Well it turns out that the NoteType enum was not exposed to QML.

The plugin doxygen docs are missleading. It's just showing all the enums swept up in the source code scan.

In the current code exposed enum types need to be moved to libmscore/types.h to be exported. I have successfully done that and can access the enum in the script. This QML:

console.log("enum value=", NoteType.APPOGGIATURA)

produces this output:

Debug: enum value= 2

I still haven't been able to expose the property itself. In the libmscore note.h/cpp code the noteType delegates to the chord element you found so I know we're on the right path. I'm still missing some secret sauce to get it working. I'm getting close. Stay tuned.

In reply to by DLLarson

I got it working.

The weird thing is that the graceNote list is in reverse order. i.e., from right to left. This score when walked from the start :

graceNoteTestScore.png

Produces this QML result:

Running…
Plugin Details:
Menu Path: Plugins.Tin Whistle.Add tablature
Version: 3.0
Description: This plugin provides fingering diagrams for the tin whistle. Ensure font TinWhistleTab.ttf is installed
Requires Score
Debug: hello tin whistle tablature
Debug: Full score staves 0 - 0
Debug: Staff 0 whistle type: wind.flutes.whistle.tin.d
Debug: Loop through main note's grace notes.
Debug: note.pitch= 76
Debug: note.noteType= GRACE8_AFTER
Debug: note.pitch= 78
Debug: note.noteType= GRACE8_AFTER
Debug: note.pitch= 79
Debug: note.noteType= GRACE8_AFTER
Debug: note.pitch= 83
Debug: note.noteType= APPOGGIATURA
Debug: note.pitch= 81
Debug: note.noteType= APPOGGIATURA
Debug: Loop through main note's grace notes.
Debug: note.pitch= 83
Debug: note.noteType= GRACE8_AFTER
Debug: Loop through main note's grace notes.
Debug: note.pitch= 76
Debug: note.noteType= APPOGGIATURA

Now it needs to survive a push request to the main code.

-Dale

In reply to by DLLarson

The weird thing is that the graceNote list is in reverse order. i.e., from right to left.

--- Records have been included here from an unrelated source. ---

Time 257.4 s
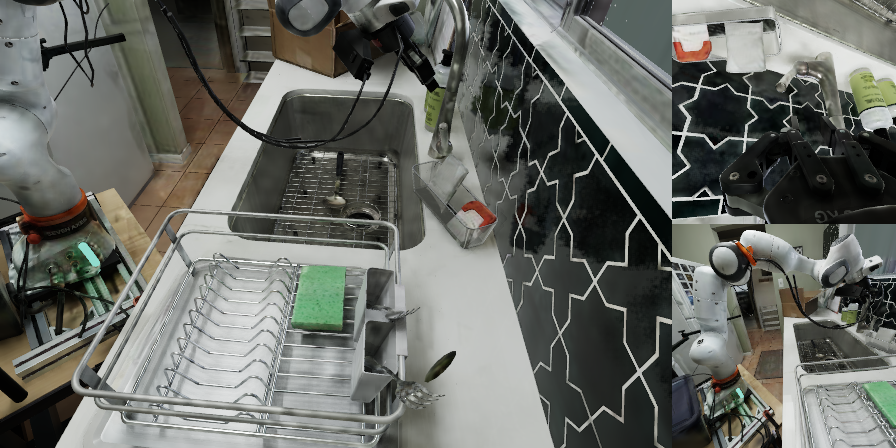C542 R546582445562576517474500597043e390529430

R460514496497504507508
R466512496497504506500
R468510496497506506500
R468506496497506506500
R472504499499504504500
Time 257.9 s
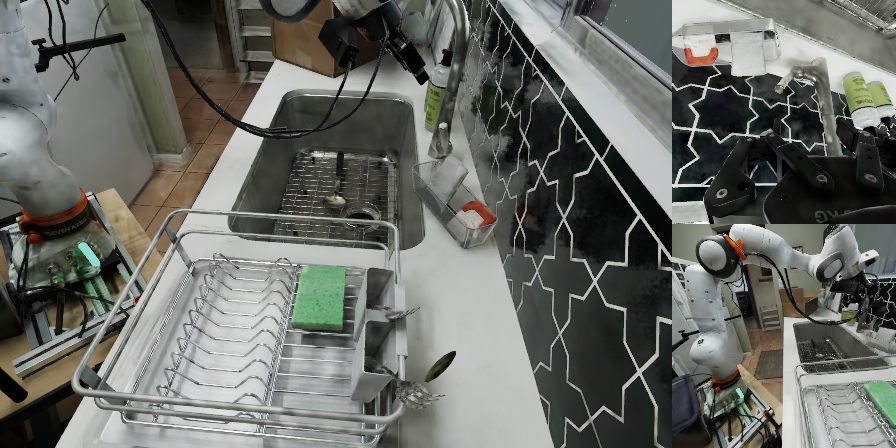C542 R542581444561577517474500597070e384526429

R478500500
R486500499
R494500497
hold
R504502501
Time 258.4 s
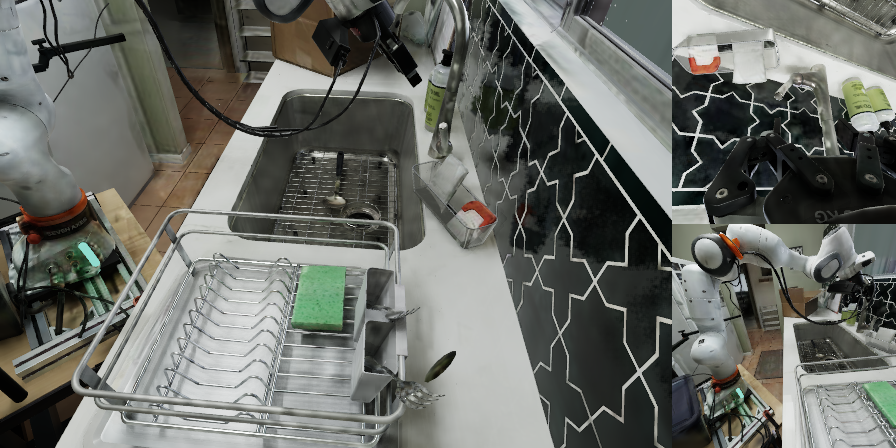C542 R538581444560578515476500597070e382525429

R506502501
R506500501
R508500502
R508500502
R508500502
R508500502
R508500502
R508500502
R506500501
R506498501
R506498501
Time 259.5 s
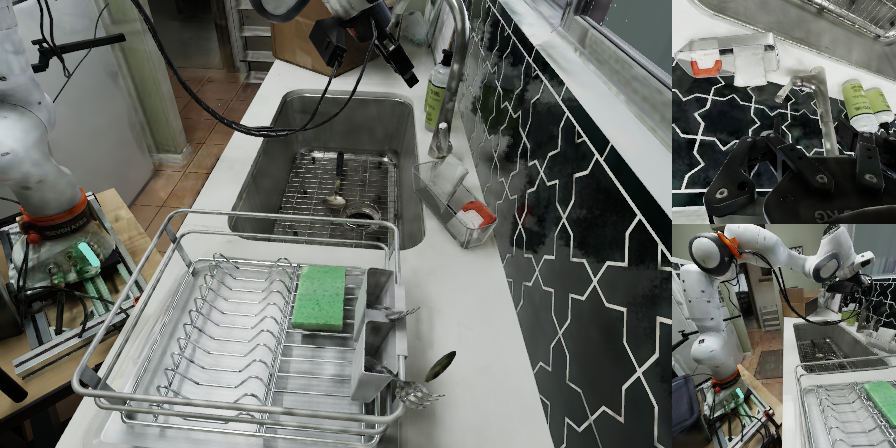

At closer inspection of the pitches I seeded in descending order, it looks like the list provides the trailing grace notes from farthest toward the main note. Then it delivers the grace notes from the again farthest to towards the main note.

Very strange.

-Dale

In reply to by DLLarson

I think I see why the list is ordered is this manner.

If you look at functions graceNotesBefore() and graceNotesAfter() you can see that they scan the main grace note list and save the graceNotes in the order found onto their respective lists:

https://github.com/musescore/MuseScore/blob/master/libmscore/chord.cpp#…

The following code uses the above functions to render the notes and has comments about the ordering of the lists:

https://github.com/musescore/MuseScore/blob/master/libmscore/chord.cpp#…

Mystery solved.

-Dale

In reply to by DLLarson

I don't know that part of the code, but if you add grace notes, the first one is closest to the main note, the next is farther away and so forth. You haven't mentioned grace notes after in your results, but I suspect the first one listed will be the one closes to the main note (left to right) rather than right to left again. This is how they are added to the note.

In reply to by mike320

What the code says is that if you scan the graceNote list (internally with C++ or using QML) and you, in order, create two lists--one for the "before" grace notes and one for the "after" grace notes--adding each note to the end of the list based on the noteType being "before" or "after" you will end up with two lists:

  • The "before" list is in the order as seen visibly in the score.
  • The "after" list is in reverse order from those seen visibly in the score.